Americans love their heroes, idealized warriors ranging from Superman and the Lone Ranger to Rambo and Luke Skywalker. But that image of the single hero fighting battles on his own is problematic when it comes to promoting successful innovations in companies, says Chris Trimble.
"Because of that aspect of American culture, we tend to subscribe to an innovation myth, wherein there is one brilliant and inspired visionary who makes innovation happen by fighting the system, the system being the bureaucracy in a big company," he says. "Somehow, this person overcomes all the red tape that is thrown in front of him or her and wins despite it all. This is just a nutty way to think about innovation. Innovation is much more about teams, special kinds of teams, than it is about individual action."
For more than a decade, Trimble and his partner at Dartmouth's Tuck School of Business, Vijay Govindarajan, have been studying how companies move innovation from the idea to execution. What they found is that companies focus too much on the front end of innovation -- coming up with the brilliant new idea -- and fail to understand how difficult it is to actually bring that idea to fruition. That constitutes The Other Side of Innovation, the title of their book based on extensive case studies of innovation efforts in dozens of companies.
A fundamental premise of the book is that each innovation initiative requires a special kind of team and a specific plan. Each project team actually has two components, a dedicated team that works exclusively on the initiative and the shared staff who work on the innovation project part time while maintaining ongoing operations. Companies must deal with the reality, says Trimble, that "innovation is always in conflict with ongoing operations. Managing innovation is very much a challenge of navigating those conflicts productively. It's tough to do."
In evaluating an innovation project's progress, Govindarajan and Trimble emphasize the need for "disciplined experimentation." They state that "all innovation initiatives, regardless of size, duration or purpose, are projects with uncertain outcomes. They are experiments." Companies must guard against pressures for results that are comfortable and convenient rather than analytical and dispassionate.
In The Other Side of Innovation, Govindarajan and Trimble urge companies to be careful how the dedicated team is labeled, warning against calling it the "Innovation Team" or some similar sobriquet. "Once you get beyond innovations that are small enough to be handled by a small team in their spare time or that are this year's version of last year's product, you inevitably have to create a dedicated team," says Trimble. "As soon as you do that, you create all kinds of emotions and anxieties and fears." Employees will worry over whether they want to be included on the team or not, and often envy a team that is seen as having some special status.
"The key of success is to create a healthy and vibrant partnership with the rest of the company," Trimble told IndustryWeek. "Too often, that team is seen as the rebels, the contrarians, the people that are fighting the system. When I see that, I know an initiative is in trouble."

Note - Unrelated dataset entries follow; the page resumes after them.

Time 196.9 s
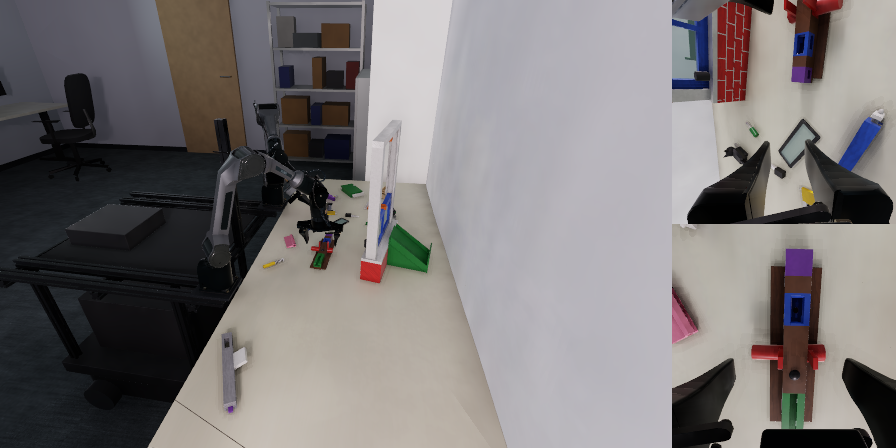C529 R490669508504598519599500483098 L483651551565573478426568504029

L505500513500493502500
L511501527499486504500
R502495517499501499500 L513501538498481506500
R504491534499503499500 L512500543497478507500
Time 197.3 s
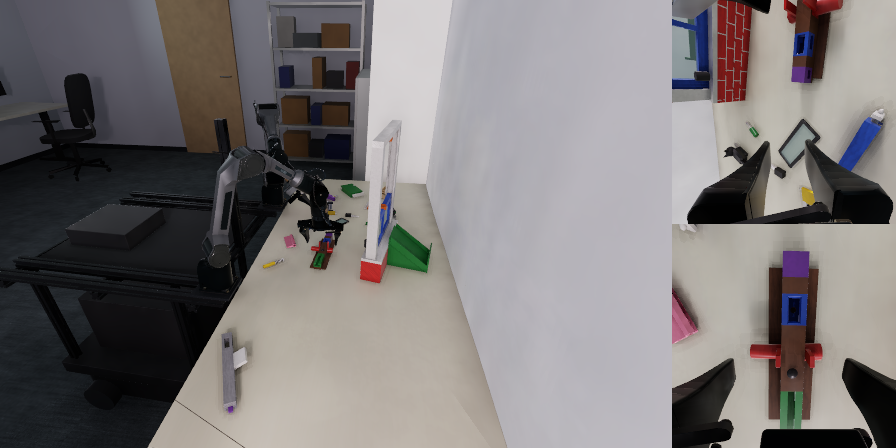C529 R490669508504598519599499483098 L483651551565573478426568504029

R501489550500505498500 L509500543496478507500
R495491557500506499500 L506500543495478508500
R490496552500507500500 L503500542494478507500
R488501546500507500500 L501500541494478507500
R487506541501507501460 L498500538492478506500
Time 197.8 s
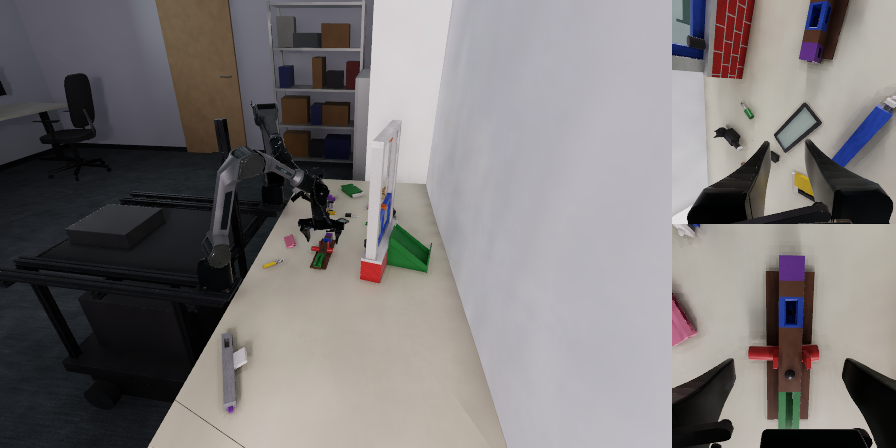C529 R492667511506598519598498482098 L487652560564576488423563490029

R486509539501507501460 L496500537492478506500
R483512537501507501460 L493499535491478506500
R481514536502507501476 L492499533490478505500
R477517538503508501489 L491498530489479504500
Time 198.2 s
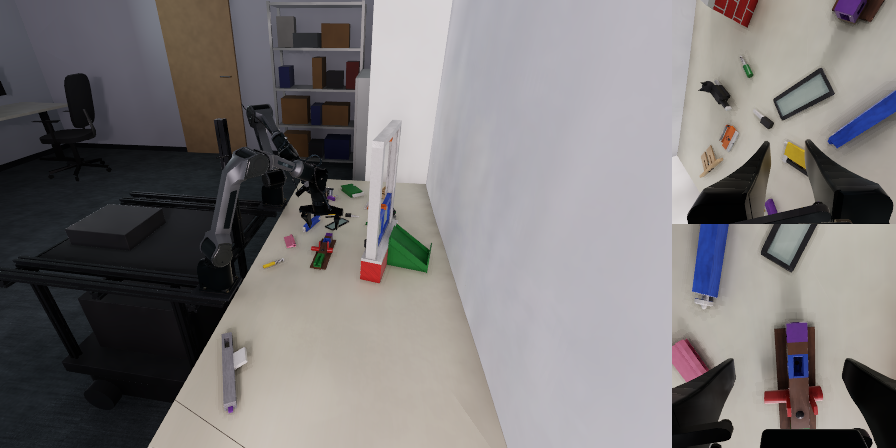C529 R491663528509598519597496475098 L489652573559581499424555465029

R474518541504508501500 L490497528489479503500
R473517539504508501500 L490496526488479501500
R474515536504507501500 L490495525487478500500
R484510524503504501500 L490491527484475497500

Trimble also calls for companies to aim their sights higher when it comes to social responsibility. "We've defined social responsibility as what you are doing when you are not trying to make a profit," he says. "It means stuff that is not connected to the business, for the most part. I think social responsibility should be about emphasizing some kinds of profits over others. Emphasizing profits that are derived from innovations that change the world are something that we should value a great deal more than profits that result from being the big guy in the industry beating up on the little guys or for finding a way to work around regulations. There are easy ways to make a profit and there are harder ways, and the harder ways make a difference and we should value them more."